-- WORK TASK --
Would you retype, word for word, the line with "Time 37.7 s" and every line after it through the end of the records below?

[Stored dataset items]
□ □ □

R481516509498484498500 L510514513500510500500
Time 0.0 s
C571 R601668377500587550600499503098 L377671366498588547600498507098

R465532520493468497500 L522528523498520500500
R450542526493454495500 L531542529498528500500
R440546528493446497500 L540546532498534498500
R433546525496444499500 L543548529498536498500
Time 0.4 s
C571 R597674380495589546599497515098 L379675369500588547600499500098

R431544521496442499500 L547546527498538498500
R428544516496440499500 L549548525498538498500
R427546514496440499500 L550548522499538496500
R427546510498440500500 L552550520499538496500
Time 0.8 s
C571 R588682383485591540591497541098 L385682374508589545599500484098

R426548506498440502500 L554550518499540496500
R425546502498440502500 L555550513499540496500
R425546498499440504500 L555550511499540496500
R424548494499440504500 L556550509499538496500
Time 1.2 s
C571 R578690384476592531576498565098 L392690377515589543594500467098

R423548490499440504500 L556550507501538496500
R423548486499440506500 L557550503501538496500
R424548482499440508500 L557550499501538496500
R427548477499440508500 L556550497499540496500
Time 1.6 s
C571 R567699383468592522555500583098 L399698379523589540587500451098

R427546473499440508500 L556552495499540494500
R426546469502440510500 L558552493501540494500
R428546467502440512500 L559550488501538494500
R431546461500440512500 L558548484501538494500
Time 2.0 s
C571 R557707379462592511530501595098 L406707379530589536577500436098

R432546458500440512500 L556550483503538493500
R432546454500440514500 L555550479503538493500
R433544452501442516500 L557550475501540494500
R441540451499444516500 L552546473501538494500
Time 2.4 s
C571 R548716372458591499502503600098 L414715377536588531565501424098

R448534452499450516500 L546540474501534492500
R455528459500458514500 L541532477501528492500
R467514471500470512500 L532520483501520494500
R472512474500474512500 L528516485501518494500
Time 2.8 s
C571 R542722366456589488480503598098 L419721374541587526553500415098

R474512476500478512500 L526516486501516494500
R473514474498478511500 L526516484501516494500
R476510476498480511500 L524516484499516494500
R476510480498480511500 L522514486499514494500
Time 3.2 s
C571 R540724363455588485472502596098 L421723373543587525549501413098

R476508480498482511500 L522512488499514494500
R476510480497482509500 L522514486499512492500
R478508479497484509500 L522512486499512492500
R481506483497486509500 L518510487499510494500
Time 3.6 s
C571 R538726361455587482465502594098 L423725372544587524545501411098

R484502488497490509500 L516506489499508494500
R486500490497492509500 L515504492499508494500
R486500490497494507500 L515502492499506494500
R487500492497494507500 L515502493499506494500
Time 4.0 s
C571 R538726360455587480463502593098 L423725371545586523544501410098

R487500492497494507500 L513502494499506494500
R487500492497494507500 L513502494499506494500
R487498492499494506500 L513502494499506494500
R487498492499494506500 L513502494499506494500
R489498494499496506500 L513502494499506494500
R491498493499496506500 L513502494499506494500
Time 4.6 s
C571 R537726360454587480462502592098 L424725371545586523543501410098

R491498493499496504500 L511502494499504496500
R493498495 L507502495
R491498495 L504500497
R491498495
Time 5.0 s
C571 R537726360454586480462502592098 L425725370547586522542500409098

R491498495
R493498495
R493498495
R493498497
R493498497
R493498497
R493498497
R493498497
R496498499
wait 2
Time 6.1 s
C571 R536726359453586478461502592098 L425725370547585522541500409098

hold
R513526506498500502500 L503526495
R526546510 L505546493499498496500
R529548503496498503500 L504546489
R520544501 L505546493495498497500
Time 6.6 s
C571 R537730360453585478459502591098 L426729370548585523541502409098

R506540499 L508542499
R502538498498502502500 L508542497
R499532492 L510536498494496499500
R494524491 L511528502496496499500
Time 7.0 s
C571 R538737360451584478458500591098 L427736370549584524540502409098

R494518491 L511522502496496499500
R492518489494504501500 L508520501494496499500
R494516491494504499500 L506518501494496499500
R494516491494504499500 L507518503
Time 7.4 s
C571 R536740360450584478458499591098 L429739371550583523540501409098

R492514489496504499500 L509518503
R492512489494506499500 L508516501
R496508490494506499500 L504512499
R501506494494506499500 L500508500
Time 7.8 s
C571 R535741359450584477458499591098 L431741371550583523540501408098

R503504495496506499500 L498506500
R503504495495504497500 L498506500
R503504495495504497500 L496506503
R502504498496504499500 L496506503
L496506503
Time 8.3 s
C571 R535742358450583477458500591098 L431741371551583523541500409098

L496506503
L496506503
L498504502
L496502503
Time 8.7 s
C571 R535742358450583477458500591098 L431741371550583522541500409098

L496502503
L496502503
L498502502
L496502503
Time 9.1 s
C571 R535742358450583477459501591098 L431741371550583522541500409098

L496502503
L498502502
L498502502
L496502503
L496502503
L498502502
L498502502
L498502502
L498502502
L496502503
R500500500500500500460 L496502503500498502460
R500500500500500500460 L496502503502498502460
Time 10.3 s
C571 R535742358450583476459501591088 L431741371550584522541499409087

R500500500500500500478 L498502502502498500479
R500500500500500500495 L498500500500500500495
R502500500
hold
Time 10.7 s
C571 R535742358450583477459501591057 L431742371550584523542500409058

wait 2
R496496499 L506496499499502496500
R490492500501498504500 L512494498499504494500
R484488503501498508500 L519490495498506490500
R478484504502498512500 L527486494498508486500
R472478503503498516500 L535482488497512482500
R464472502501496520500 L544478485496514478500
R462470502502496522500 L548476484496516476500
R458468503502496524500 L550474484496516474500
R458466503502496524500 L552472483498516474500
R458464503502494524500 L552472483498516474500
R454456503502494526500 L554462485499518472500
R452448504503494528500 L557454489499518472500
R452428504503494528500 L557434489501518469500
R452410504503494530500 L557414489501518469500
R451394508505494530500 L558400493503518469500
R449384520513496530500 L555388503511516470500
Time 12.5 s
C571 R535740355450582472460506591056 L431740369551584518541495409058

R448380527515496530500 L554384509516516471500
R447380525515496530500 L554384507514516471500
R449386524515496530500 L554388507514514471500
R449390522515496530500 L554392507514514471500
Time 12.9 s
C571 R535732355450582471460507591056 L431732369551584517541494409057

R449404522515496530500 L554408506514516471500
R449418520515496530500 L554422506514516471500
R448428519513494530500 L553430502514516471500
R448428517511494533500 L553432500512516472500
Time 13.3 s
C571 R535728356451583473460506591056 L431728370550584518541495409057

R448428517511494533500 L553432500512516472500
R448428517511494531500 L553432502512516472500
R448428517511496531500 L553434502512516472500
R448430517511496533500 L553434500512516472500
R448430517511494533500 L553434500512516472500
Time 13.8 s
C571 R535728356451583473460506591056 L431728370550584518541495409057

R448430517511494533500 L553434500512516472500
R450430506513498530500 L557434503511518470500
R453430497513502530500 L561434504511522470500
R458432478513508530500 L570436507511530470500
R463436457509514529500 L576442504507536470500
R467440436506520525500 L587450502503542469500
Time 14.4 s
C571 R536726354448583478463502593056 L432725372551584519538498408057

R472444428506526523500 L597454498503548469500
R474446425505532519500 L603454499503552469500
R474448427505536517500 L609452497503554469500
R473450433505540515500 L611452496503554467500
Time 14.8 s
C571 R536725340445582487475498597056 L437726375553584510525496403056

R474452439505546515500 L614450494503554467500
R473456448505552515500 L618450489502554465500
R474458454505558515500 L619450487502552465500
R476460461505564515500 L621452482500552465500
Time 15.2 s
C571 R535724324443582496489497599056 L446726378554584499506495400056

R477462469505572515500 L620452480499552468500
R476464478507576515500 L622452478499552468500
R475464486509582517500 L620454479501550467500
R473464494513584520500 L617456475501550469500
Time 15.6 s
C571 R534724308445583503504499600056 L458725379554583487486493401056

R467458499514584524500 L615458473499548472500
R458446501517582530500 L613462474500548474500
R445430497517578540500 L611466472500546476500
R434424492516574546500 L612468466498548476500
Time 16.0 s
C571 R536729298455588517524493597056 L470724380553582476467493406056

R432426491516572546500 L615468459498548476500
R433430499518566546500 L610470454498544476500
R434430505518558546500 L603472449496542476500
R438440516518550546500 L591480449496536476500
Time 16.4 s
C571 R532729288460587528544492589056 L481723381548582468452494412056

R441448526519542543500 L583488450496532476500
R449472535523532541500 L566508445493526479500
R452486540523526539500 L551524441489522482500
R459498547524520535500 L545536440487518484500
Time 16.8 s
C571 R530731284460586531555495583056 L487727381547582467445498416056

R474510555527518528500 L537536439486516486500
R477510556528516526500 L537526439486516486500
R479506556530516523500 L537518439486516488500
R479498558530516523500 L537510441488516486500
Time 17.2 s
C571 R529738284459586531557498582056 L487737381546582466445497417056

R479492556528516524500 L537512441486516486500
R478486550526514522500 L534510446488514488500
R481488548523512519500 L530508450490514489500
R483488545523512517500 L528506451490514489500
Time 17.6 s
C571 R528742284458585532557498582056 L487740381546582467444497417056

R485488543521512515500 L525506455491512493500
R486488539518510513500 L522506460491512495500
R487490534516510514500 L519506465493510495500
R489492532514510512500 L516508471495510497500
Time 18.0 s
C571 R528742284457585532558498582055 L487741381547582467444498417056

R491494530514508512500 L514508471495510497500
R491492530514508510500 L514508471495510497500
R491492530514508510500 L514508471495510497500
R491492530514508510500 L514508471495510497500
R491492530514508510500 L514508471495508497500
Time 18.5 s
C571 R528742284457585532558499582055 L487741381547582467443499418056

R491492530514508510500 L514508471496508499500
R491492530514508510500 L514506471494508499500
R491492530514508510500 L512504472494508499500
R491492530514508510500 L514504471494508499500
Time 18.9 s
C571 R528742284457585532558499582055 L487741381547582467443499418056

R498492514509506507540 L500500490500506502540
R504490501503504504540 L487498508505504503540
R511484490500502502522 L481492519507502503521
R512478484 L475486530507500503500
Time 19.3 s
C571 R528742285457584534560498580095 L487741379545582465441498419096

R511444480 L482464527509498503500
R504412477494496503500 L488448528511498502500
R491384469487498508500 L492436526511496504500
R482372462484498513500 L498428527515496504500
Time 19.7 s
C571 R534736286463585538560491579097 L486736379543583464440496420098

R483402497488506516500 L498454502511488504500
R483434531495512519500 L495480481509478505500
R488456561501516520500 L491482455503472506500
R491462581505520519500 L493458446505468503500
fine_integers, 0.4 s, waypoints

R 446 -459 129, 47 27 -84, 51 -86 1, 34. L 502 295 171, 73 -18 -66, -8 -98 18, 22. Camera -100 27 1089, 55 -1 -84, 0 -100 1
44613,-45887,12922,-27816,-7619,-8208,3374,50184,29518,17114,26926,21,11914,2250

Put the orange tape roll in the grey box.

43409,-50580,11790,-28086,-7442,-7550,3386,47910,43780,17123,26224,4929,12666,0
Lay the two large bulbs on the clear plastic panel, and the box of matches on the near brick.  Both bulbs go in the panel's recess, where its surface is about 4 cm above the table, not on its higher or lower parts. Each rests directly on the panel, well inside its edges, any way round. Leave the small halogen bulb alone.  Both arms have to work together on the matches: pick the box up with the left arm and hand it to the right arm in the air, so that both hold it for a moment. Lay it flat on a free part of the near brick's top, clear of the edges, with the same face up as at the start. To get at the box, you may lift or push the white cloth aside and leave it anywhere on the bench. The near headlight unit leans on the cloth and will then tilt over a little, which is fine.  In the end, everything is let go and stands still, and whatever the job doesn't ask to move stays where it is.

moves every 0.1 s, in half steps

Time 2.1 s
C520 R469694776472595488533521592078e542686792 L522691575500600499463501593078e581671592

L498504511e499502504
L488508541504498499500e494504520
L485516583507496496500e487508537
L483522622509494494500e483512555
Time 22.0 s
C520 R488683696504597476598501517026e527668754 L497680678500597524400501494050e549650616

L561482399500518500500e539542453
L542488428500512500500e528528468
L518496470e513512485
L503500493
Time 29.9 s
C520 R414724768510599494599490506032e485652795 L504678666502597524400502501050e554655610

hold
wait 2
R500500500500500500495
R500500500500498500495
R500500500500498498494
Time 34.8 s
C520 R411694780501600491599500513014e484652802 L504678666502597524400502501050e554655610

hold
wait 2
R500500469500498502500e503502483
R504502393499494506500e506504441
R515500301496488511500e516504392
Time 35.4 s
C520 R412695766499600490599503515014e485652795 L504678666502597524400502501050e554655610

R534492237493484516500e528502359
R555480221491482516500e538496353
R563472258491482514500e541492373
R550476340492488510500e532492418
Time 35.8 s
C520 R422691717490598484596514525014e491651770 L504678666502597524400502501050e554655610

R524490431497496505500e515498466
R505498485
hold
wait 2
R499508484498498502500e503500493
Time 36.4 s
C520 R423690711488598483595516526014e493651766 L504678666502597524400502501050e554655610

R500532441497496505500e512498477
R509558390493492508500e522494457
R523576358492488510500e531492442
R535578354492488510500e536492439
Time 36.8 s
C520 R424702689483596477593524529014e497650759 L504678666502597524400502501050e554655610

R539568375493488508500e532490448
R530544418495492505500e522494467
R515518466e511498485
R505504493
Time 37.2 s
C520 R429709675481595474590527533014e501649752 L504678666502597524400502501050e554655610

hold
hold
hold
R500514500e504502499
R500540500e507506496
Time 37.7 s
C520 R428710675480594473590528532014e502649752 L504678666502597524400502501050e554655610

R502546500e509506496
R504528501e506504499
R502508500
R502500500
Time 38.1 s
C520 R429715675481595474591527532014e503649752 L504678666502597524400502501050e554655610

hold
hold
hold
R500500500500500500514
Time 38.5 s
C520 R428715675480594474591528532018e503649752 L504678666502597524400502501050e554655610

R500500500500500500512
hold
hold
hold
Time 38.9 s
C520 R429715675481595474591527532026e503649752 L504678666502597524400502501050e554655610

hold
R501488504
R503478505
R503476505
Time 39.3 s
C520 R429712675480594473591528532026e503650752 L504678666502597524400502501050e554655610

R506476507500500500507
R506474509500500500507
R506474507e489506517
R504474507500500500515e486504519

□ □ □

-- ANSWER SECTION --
Time 37.7 s
C520 R428710675480594473590528532014e502649752 L504678666502597524400502501050e554655610

R502546500e509506496
R504528501e506504499
R502508500
R502500500
Time 38.1 s
C520 R429715675481595474591527532014e503649752 L504678666502597524400502501050e554655610

hold
hold
hold
R500500500500500500514
Time 38.5 s
C520 R428715675480594474591528532018e503649752 L504678666502597524400502501050e554655610

R500500500500500500512
hold
hold
hold
Time 38.9 s
C520 R429715675481595474591527532026e503649752 L504678666502597524400502501050e554655610

hold
R501488504
R503478505
R503476505
Time 39.3 s
C520 R429712675480594473591528532026e503650752 L504678666502597524400502501050e554655610

R506476507500500500507
R506474509500500500507
R506474507e489506517
R504474507500500500515e486504519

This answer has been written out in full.